Par une requête, enregistrée le 21 mai 2021, M. B..., représenté par Me Masson, demande à la cour :
1°) de l'admettre au bénéfice de l'aide juridictionnelle provisoire ;
2°) d'annuler ce jugement du 22 avril 2021 du tribunal administratif de Poitiers ;
3°) d'annuler l'arrêté du 16 novembre 2020 par lequel la préfète de la Vienne a refusé de lui délivrer un titre de séjour, lui a fait obligation de quitter le territoire français dans un délai de trente jours et a fixé le pays de destination;
4°) d'enjoindre à la préfète de la Vienne, à titre principal, de lui délivrer une carte de séjour temporaire d'une durée d'un an dans le délai d'un mois à compter de la notification de l'arrêt à intervenir, sous astreinte de 100 euros par jour de retard et, à titre subsidiaire, de lui délivrer une autorisation provisoire de séjour avec autorisation de travail dans le délai de quinze jours à compter de la notification de l'arrêt à intervenir, sous astreinte de 100 euros par jour de retard, jusqu'à ce que l'autorité administrative ait statué sur sa situation administrative ;
5°) d'enjoindre à la préfète de la Vienne de réexaminer sa situation dans le délai d'un mois à compter de la notification de l'arrêt à intervenir, sous astreinte de 100 euros par jour de retard ;
6°) de mettre à la charge de l'État la somme de 1 500 euros qui devra être versée à son conseil en application de l'article L. 761-1 du code de justice administrative et des articles 35 et 37 de la loi du 10 juillet 1991 relative à l'aide juridique, ou à titre subsidiaire, dans l'hypothèse où le bénéfice de l'aide juridictionnelle ne lui serait pas accordée, de mettre à la charge de l'État la somme de 1 500 euros sur le fondement de l'article L. 761-1 du code de justice administrative.
Il soutient que :
- l'arrêté litigieux a été signé par une autorité incompétente ;
- la décision portant refus de titre de séjour est insuffisamment motivée au regard des dispositions de l'article L. 211-5 du code des relations entre le public et l'administration ;
- cette décision est entachée d'un défaut d'examen personnel et approfondi de sa situation personnelle ;
- l'arrêté est entaché d'une erreur de droit, la préfète s'étant estimée liée par le jugement du tribunal pour enfants du 12 mars 2018 ;
- elle méconnaît les dispositions de l'article L. 313-7 du code de l'entrée et du séjour des étrangers et du droit d'asile ;
- elle méconnaît les dispositions du 7° de l'article L. 313-11 du code de l'entrée et du séjour des étrangers et du droit d'asile et les stipulations de l'article 8 de la convention européenne de sauvegarde des droits de l'homme et des libertés fondamentales ;
- la décision portant obligation de quitter le territoire français est illégale en raison de l'illégalité de la décision portant refus de titre de séjour ;
- cette décision méconnaît les stipulations de l'article 8 de la convention européenne de sauvegarde des droits de l'homme et des libertés fondamentales ;
- la décision portant fixation du pays de destination est insuffisamment motivée ;
- cette décision méconnaît les stipulations de l'article 3 de la convention européenne de sauvegarde des droits de l'homme et des libertés fondamentales.

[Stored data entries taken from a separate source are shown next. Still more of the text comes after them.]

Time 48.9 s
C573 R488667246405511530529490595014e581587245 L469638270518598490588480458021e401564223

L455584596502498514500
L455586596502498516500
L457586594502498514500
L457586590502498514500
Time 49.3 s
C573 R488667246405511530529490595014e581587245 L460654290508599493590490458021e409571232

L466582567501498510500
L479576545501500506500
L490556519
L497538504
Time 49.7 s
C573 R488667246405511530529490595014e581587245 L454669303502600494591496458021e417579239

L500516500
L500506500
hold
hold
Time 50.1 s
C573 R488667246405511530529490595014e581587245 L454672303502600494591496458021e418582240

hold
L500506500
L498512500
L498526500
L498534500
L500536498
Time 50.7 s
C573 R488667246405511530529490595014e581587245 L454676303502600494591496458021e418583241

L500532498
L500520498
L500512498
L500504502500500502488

Un mémoire présenté par la préfète de la Vienne a été enregistré le 4 novembre 2021, postérieurement à la clôture automatique d'instruction.

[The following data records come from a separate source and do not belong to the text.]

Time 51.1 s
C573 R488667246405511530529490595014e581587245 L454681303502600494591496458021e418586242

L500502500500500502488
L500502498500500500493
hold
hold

Vu les autres pièces du dossier.
Vu :
- la convention européenne de sauvegarde des droits de l'homme et des libertés fondamentales ;
- le code civil ;
- le code des relations entre le public et l'administration ;
- le code de l'entrée et du séjour des étrangers et du droit d'asile ;
- la loi n° 91-647 du 10 juillet 1991 ;
- le code de justice administrative.
Le président de la formation de jugement a dispensé la rapporteure publique, sur sa proposition, de prononcer des conclusions à l'audience.
Les parties ont été régulièrement averties du jour de l'audience.
Le rapport de Mme Nathalie Gay a été entendu au cours de l'audience publique.
Considérant ce qui suit :
1. M. B..., ressortissant guinéen, est entré irrégulièrement en France le 24 janvier 2017. Le 29 janvier 2019, il a sollicité la délivrance d'un titre de séjour " vie privée et familiale " ou en qualité d'étudiant. Par arrêté du 16 novembre 2020, la préfète de la Vienne a refusé de faire droit à sa demande, lui a fait obligation de quitter le territoire français dans un délai de trente jours et a fixé le pays de destination. M. B... relève appel du jugement par lequel le tribunal administratif de Poitiers a rejeté sa demande tendant à l'annulation de cet arrêté.
Sur l'aide juridictionnelle provisoire :
2. Par une décision du 24 juin 2021 n° 2021/014711 du bureau d'aide juridictionnelle près le tribunal judiciaire de Bordeaux, M. B... a été admis au bénéfice de l'aide juridictionnelle totale. Dans ces conditions, les conclusions tendant à son admission provisoire à l'aide juridictionnelle sont devenues sans objet.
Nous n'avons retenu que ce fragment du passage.